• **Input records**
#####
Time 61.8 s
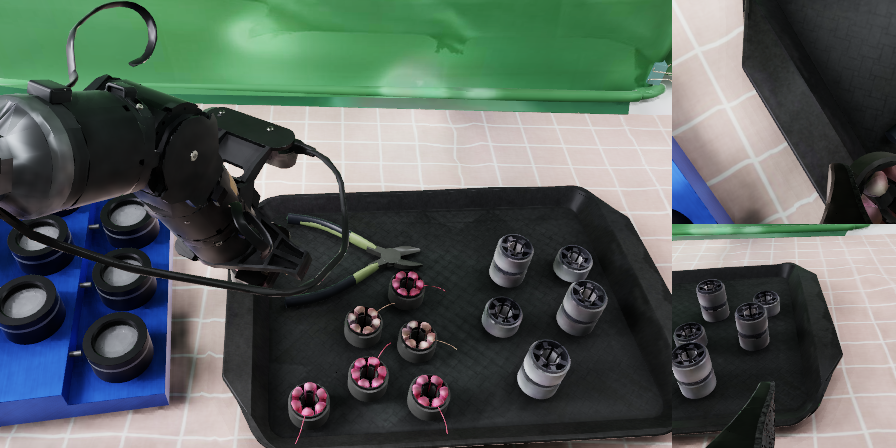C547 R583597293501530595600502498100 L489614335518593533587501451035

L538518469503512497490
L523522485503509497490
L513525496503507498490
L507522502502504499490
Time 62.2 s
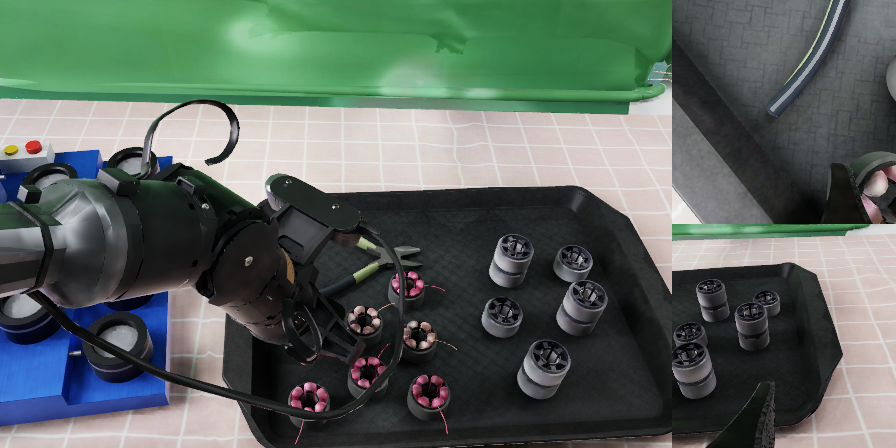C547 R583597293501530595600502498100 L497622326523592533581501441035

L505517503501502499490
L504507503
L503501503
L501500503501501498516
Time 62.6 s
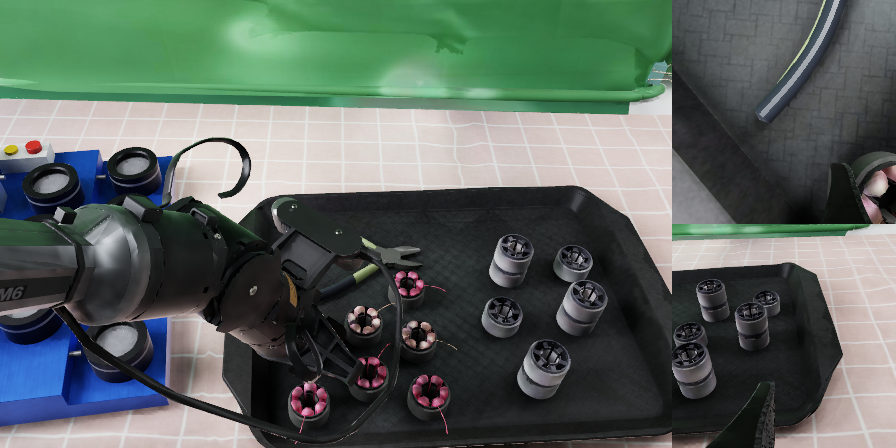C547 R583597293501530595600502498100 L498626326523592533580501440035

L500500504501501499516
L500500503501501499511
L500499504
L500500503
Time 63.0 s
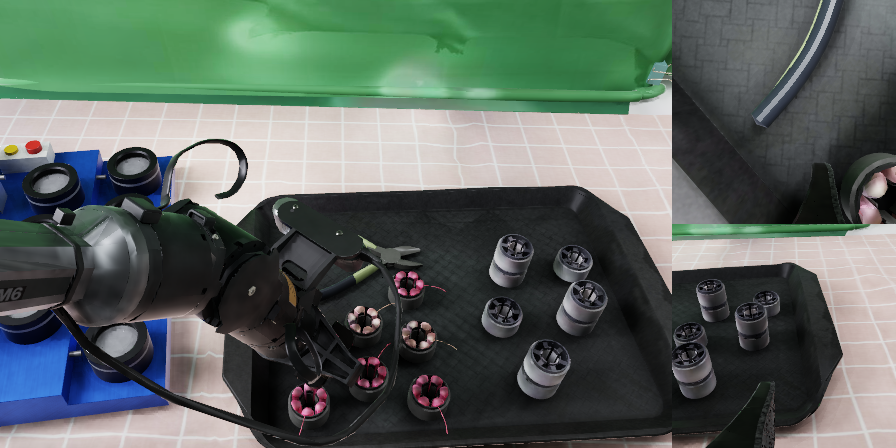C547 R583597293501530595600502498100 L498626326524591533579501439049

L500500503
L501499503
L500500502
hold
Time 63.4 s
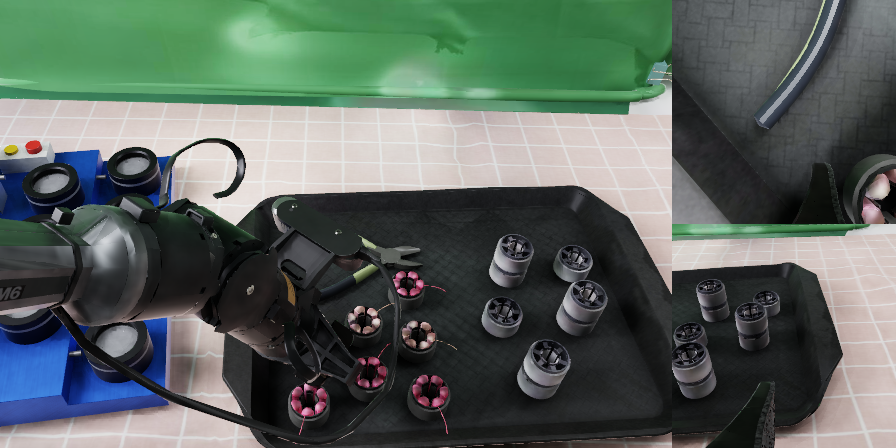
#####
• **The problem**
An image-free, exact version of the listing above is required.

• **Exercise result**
Time 61.8 s
C547 R583597293501530595600502498100 L489614335518593533587501451035

L538518469503512497490
L523522485503509497490
L513525496503507498490
L507522502502504499490
Time 62.2 s
C547 R583597293501530595600502498100 L497622326523592533581501441035

L505517503501502499490
L504507503
L503501503
L501500503501501498516
Time 62.6 s
C547 R583597293501530595600502498100 L498626326523592533580501440035

L500500504501501499516
L500500503501501499511
L500499504
L500500503
Time 63.0 s
C547 R583597293501530595600502498100 L498626326524591533579501439049

L500500503
L501499503
L500500502
hold
Time 63.4 s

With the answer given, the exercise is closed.